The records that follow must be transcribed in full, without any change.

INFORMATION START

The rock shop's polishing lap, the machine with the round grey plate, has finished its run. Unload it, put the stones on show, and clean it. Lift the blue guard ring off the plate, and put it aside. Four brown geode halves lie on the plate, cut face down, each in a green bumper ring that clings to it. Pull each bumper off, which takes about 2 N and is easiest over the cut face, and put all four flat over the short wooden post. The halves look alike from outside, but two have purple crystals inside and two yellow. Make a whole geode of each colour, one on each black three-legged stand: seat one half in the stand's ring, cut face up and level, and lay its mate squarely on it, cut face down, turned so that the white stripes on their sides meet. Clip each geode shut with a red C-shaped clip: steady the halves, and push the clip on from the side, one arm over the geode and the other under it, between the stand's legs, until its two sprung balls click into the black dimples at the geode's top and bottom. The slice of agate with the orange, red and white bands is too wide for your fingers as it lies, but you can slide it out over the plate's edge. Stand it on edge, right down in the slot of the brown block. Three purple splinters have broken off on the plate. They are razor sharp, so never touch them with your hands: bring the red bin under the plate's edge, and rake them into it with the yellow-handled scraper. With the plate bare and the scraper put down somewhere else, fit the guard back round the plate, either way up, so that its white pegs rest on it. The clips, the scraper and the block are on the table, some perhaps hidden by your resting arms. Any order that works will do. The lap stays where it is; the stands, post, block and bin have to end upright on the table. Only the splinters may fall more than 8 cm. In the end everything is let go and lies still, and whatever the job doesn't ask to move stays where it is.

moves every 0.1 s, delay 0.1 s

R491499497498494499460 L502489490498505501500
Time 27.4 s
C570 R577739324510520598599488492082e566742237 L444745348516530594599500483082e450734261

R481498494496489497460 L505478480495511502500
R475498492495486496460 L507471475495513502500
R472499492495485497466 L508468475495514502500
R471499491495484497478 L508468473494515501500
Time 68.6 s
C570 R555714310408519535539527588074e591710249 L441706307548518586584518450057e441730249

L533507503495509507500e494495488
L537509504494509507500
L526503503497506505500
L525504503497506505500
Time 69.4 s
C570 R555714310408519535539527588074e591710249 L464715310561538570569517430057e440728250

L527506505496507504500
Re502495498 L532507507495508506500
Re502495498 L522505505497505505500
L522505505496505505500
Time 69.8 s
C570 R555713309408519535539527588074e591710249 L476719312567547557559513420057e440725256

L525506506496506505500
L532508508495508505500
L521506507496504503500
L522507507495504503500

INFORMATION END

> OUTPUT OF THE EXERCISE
The rock shop's polishing lap, the machine with the round grey plate, has finished its run. Unload it, put the stones on show, and clean it. Lift the blue guard ring off the plate, and put it aside. Four brown geode halves lie on the plate, cut face down, each in a green bumper ring that clings to it. Pull each bumper off, which takes about 2 N and is easiest over the cut face, and put all four flat over the short wooden post. The halves look alike from outside, but two have purple crystals inside and two yellow. Make a whole geode of each colour, one on each black three-legged stand: seat one half in the stand's ring, cut face up and level, and lay its mate squarely on it, cut face down, turned so that the white stripes on their sides meet. Clip each geode shut with a red C-shaped clip: steady the halves, and push the clip on from the side, one arm over the geode and the other under it, between the stand's legs, until its two sprung balls click into the black dimples at the geode's top and bottom. The slice of agate with the orange, red and white bands is too wide for your fingers as it lies, but you can slide it out over the plate's edge. Stand it on edge, right down in the slot of the brown block. Three purple splinters have broken off on the plate. They are razor sharp, so never touch them with your hands: bring the red bin under the plate's edge, and rake them into it with the yellow-handled scraper. With the plate bare and the scraper put down somewhere else, fit the guard back round the plate, either way up, so that its white pegs rest on it. The clips, the scraper and the block are on the table, some perhaps hidden by your resting arms. Any order that works will do. The lap stays where it is; the stands, post, block and bin have to end upright on the table. Only the splinters may fall more than 8 cm. In the end everything is let go and lies still, and whatever the job doesn't ask to move stays where it is.

moves every 0.1 s, delay 0.1 s

R491499497498494499460 L502489490498505501500
Time 27.4 s
C570 R577739324510520598599488492082e566742237 L444745348516530594599500483082e450734261

R481498494496489497460 L505478480495511502500
R475498492495486496460 L507471475495513502500
R472499492495485497466 L508468475495514502500
R471499491495484497478 L508468473494515501500
Time 68.6 s
C570 R555714310408519535539527588074e591710249 L441706307548518586584518450057e441730249

L533507503495509507500e494495488
L537509504494509507500
L526503503497506505500
L525504503497506505500
Time 69.4 s
C570 R555714310408519535539527588074e591710249 L464715310561538570569517430057e440728250

L527506505496507504500
Re502495498 L532507507495508506500
Re502495498 L522505505497505505500
L522505505496505505500
Time 69.8 s
C570 R555713309408519535539527588074e591710249 L476719312567547557559513420057e440725256

L525506506496506505500
L532508508495508505500
L521506507496504503500
L522507507495504503500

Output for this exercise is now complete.